Since my own diagnosis of kidney disease at the age of 35, dating has been tortuous and has yielded no results. As a 50 year old man struggling to make a sincere connection in a large cosmopolitan city like Toronto, I am often confronted with women who seem more intent on finding a partner that meets their list of expectations. That is a shopping list of qualifications for Mr. Honestly, this is extremely frustrating and humiliating.
Do I have to adjust my perspective here or am I doomed as a man to suffer quietly? Should I focus on dating women with a disability?
Maybe join a kidney disease support group? I would prefer to socialize with healthy people and not dwell in the world of illness and disease; it tends to be self-absorbing and morose which I am equally guilty of. We can sit here and write about how kindness and compassion needs to be practised, but this culture is not always nice and tends to kick people who are down and out. Should I even keep trying? Why should I bother? Sincerely Getting bitter and angry. Thank you for sharing your thoughts here.
But I do believe that there is someone for us all out there, and also what goes round comes round. I wish you all the best in your journey, and feel free to keep in touch over social media! Or have sex, or a conversation, or swap jokes, or share a meal, either. Certainly makes life simpler and quieter if nothing else, on the positive side. Even if there is a disturbing lack of choice involved. Hi Bruce, thank you for sharing your thoughts and experiences.
Whatever will be will be, and life leads down other interesting paths sometimes! Thank you for sharing this. My wife and I both have had issues with dating prior to our relationship.
There ere a lot of factors that have helped us on our journey together. She and I both were caregiviers to ill relatives prior to our relationship, and we both have physical and mental disabilities that have made ie it difficult in other relationships.
The difference is that we support each other no matter what. So neither of us are able to walk very well, but we are both warriors and fight daily to live our lives to the fullest. Additionally she is bipolar and has anxiety, while I suffer fro severe depression, anxiety, and PTSD. I handle the household chores and she manages the finances as neither of us are capable of working and we rely on her disability check every month. But we have discovered that we are better together than we ever were apart.

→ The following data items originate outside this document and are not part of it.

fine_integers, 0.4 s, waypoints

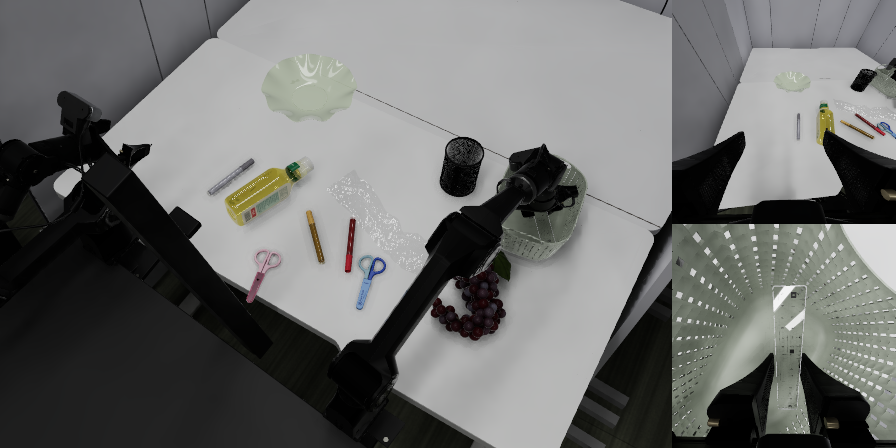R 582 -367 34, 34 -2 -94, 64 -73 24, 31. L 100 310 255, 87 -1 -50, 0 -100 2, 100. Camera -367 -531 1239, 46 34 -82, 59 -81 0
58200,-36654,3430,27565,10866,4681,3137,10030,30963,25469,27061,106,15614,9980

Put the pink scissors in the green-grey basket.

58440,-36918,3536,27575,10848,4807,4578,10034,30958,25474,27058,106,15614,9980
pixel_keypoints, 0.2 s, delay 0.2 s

My family thinks the world of her, and her children who are close to my age have always accepted me with open arms, as I am the only husband she has had since her disability who truly treats her with love and respect.
We have decided that we will be married until one of us passes away no matter what. Thanks so much for taking the time to read and share your personal story with me! Wishing you and those you love a happy and meaningful life ahead! Enjoyed your article so much! Just a little background on me—diagnosed with severe JIA in at the age of 8.

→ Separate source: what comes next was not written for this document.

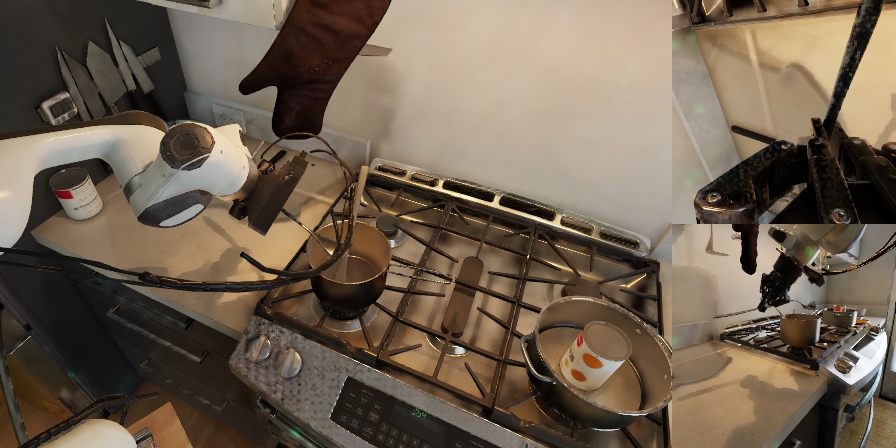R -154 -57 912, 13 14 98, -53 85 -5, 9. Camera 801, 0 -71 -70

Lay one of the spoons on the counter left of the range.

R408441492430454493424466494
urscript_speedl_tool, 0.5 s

When I met my husband in college, I remember how his mother reacted when we announced our engagement. I overheard her questioning him because of my RA. We married in Ironically, my husband was diagnosed with MS in We have a very loving and strong marriage—we also take care of each other!!!

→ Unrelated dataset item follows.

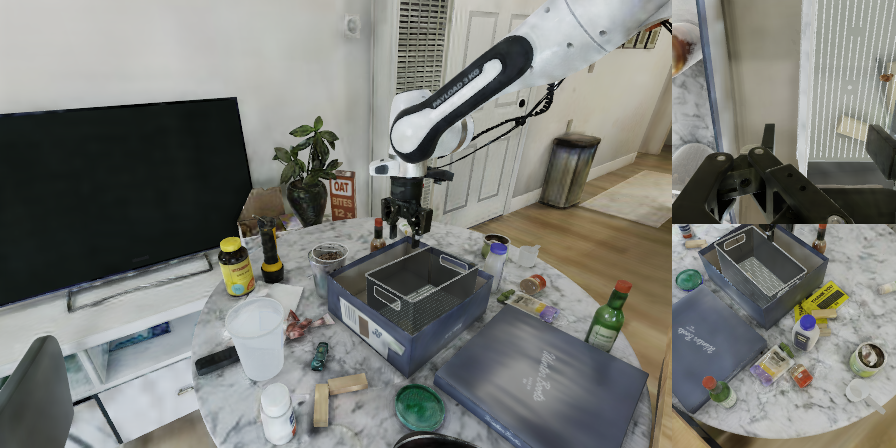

Additionally she is bipolar and has anxiety, while I suffer fro severe depression, anxiety, and PTSD. Not being able to date even though we try has definitely affected our marriage. Share on LinkedIn Share. Unless I pay them. For many people struggling with mental health, thoughts can become so crowded and tangled that even they don't know what's necessarily bothering them, so simply listening to them can help in organising their thoughts and making them feel calmer. While we still love going out and having fun like the rest of the people in this world, we get tired easier.
My partner and I have been together since we were 20 and he was diagnosed with MS at He told me to walk away if wanted to but it honestly never crossed my mind. I was very sick myself for a while and he was there every step of the way. He supported me through college and has been my biggest supporter and my rock and i always maintain that my degree is our degree.